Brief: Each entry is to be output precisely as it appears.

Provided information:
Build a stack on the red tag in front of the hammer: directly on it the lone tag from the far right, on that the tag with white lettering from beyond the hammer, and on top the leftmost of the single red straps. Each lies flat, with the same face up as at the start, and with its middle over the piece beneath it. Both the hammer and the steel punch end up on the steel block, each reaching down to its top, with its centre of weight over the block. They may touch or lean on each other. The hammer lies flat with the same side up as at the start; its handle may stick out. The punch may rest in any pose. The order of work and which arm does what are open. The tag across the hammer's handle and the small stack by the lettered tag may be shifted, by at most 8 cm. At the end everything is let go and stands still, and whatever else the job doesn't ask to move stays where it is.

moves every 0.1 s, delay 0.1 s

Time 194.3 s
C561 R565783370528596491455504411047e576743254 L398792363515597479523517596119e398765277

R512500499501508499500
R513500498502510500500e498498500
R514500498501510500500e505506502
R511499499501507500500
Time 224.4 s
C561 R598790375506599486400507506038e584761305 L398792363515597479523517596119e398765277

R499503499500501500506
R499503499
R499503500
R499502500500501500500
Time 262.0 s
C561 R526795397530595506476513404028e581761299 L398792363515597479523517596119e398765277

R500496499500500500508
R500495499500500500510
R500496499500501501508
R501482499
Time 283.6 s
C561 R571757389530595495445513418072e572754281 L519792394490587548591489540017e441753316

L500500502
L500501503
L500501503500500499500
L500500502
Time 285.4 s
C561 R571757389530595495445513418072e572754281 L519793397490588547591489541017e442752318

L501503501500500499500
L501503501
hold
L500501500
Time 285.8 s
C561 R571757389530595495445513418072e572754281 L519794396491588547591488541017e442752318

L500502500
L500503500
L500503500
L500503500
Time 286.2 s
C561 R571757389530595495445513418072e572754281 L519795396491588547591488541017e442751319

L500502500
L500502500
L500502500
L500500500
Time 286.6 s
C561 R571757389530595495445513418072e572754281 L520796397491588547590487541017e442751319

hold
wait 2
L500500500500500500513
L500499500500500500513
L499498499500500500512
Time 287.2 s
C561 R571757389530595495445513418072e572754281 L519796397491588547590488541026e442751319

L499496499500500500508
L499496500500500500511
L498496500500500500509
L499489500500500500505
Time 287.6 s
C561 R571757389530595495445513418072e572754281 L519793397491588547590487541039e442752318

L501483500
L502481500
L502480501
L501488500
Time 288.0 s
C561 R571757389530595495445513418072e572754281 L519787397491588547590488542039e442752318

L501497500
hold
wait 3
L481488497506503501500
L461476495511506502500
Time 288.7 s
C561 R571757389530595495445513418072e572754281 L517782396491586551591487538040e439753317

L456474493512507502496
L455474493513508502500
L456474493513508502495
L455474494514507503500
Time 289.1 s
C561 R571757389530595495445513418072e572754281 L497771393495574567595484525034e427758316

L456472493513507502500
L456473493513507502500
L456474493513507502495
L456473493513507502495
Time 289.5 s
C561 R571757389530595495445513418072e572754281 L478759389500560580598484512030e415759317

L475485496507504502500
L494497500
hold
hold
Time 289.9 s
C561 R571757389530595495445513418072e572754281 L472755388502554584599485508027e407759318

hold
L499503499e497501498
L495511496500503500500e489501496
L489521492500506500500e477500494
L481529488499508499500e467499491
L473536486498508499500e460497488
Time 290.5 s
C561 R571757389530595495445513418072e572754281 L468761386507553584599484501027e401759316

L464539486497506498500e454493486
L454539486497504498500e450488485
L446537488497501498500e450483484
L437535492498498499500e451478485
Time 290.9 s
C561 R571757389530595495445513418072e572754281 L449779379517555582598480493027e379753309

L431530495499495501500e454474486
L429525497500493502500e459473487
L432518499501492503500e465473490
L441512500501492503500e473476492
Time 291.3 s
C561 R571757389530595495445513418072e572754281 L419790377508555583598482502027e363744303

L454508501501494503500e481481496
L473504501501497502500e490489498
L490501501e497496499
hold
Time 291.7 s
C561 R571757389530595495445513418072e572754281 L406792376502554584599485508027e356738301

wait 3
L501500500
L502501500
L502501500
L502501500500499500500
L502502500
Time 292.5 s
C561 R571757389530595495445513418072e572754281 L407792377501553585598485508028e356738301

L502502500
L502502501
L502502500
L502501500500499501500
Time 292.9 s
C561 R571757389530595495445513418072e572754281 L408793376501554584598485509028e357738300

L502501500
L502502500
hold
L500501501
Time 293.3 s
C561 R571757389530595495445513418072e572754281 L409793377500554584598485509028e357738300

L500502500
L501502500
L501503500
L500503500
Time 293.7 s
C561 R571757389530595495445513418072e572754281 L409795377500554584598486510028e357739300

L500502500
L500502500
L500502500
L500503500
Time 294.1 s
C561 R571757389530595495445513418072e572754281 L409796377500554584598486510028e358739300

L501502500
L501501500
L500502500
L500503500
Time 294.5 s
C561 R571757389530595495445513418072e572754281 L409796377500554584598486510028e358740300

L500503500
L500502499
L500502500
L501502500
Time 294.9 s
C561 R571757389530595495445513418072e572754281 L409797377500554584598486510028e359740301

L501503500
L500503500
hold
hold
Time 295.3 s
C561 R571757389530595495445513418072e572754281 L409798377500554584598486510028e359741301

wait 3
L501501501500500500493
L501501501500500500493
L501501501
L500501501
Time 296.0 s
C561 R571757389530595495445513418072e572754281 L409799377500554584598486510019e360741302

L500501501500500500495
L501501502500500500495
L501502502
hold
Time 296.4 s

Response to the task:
Build a stack on the red tag in front of the hammer: directly on it the lone tag from the far right, on that the tag with white lettering from beyond the hammer, and on top the leftmost of the single red straps. Each lies flat, with the same face up as at the start, and with its middle over the piece beneath it. Both the hammer and the steel punch end up on the steel block, each reaching down to its top, with its centre of weight over the block. They may touch or lean on each other. The hammer lies flat with the same side up as at the start; its handle may stick out. The punch may rest in any pose. The order of work and which arm does what are open. The tag across the hammer's handle and the small stack by the lettered tag may be shifted, by at most 8 cm. At the end everything is let go and stands still, and whatever else the job doesn't ask to move stays where it is.

moves every 0.1 s, delay 0.1 s

Time 194.3 s
C561 R565783370528596491455504411047e576743254 L398792363515597479523517596119e398765277

R512500499501508499500
R513500498502510500500e498498500
R514500498501510500500e505506502
R511499499501507500500
Time 224.4 s
C561 R598790375506599486400507506038e584761305 L398792363515597479523517596119e398765277

R499503499500501500506
R499503499
R499503500
R499502500500501500500
Time 262.0 s
C561 R526795397530595506476513404028e581761299 L398792363515597479523517596119e398765277

R500496499500500500508
R500495499500500500510
R500496499500501501508
R501482499
Time 283.6 s
C561 R571757389530595495445513418072e572754281 L519792394490587548591489540017e441753316

L500500502
L500501503
L500501503500500499500
L500500502
Time 285.4 s
C561 R571757389530595495445513418072e572754281 L519793397490588547591489541017e442752318

L501503501500500499500
L501503501
hold
L500501500
Time 285.8 s
C561 R571757389530595495445513418072e572754281 L519794396491588547591488541017e442752318

L500502500
L500503500
L500503500
L500503500
Time 286.2 s
C561 R571757389530595495445513418072e572754281 L519795396491588547591488541017e442751319

L500502500
L500502500
L500502500
L500500500
Time 286.6 s
C561 R571757389530595495445513418072e572754281 L520796397491588547590487541017e442751319

hold
wait 2
L500500500500500500513
L500499500500500500513
L499498499500500500512
Time 287.2 s
C561 R571757389530595495445513418072e572754281 L519796397491588547590488541026e442751319

L499496499500500500508
L499496500500500500511
L498496500500500500509
L499489500500500500505
Time 287.6 s
C561 R571757389530595495445513418072e572754281 L519793397491588547590487541039e442752318

L501483500
L502481500
L502480501
L501488500
Time 288.0 s
C561 R571757389530595495445513418072e572754281 L519787397491588547590488542039e442752318

L501497500
hold
wait 3
L481488497506503501500
L461476495511506502500
Time 288.7 s
C561 R571757389530595495445513418072e572754281 L517782396491586551591487538040e439753317

L456474493512507502496
L455474493513508502500
L456474493513508502495
L455474494514507503500
Time 289.1 s
C561 R571757389530595495445513418072e572754281 L497771393495574567595484525034e427758316

L456472493513507502500
L456473493513507502500
L456474493513507502495
L456473493513507502495
Time 289.5 s
C561 R571757389530595495445513418072e572754281 L478759389500560580598484512030e415759317

L475485496507504502500
L494497500
hold
hold
Time 289.9 s
C561 R571757389530595495445513418072e572754281 L472755388502554584599485508027e407759318

hold
L499503499e497501498
L495511496500503500500e489501496
L489521492500506500500e477500494
L481529488499508499500e467499491
L473536486498508499500e460497488
Time 290.5 s
C561 R571757389530595495445513418072e572754281 L468761386507553584599484501027e401759316

L464539486497506498500e454493486
L454539486497504498500e450488485
L446537488497501498500e450483484
L437535492498498499500e451478485
Time 290.9 s
C561 R571757389530595495445513418072e572754281 L449779379517555582598480493027e379753309

L431530495499495501500e454474486
L429525497500493502500e459473487
L432518499501492503500e465473490
L441512500501492503500e473476492
Time 291.3 s
C561 R571757389530595495445513418072e572754281 L419790377508555583598482502027e363744303

L454508501501494503500e481481496
L473504501501497502500e490489498
L490501501e497496499
hold
Time 291.7 s
C561 R571757389530595495445513418072e572754281 L406792376502554584599485508027e356738301

wait 3
L501500500
L502501500
L502501500
L502501500500499500500
L502502500
Time 292.5 s
C561 R571757389530595495445513418072e572754281 L407792377501553585598485508028e356738301

L502502500
L502502501
L502502500
L502501500500499501500
Time 292.9 s
C561 R571757389530595495445513418072e572754281 L408793376501554584598485509028e357738300

L502501500
L502502500
hold
L500501501
Time 293.3 s
C561 R571757389530595495445513418072e572754281 L409793377500554584598485509028e357738300

L500502500
L501502500
L501503500
L500503500
Time 293.7 s
C561 R571757389530595495445513418072e572754281 L409795377500554584598486510028e357739300

L500502500
L500502500
L500502500
L500503500
Time 294.1 s
C561 R571757389530595495445513418072e572754281 L409796377500554584598486510028e358739300

L501502500
L501501500
L500502500
L500503500
Time 294.5 s
C561 R571757389530595495445513418072e572754281 L409796377500554584598486510028e358740300

L500503500
L500502499
L500502500
L501502500
Time 294.9 s
C561 R571757389530595495445513418072e572754281 L409797377500554584598486510028e359740301

L501503500
L500503500
hold
hold
Time 295.3 s
C561 R571757389530595495445513418072e572754281 L409798377500554584598486510028e359741301

wait 3
L501501501500500500493
L501501501500500500493
L501501501
L500501501
Time 296.0 s
C561 R571757389530595495445513418072e572754281 L409799377500554584598486510019e360741302

L500501501500500500495
L501501502500500500495
L501502502
hold
Time 296.4 s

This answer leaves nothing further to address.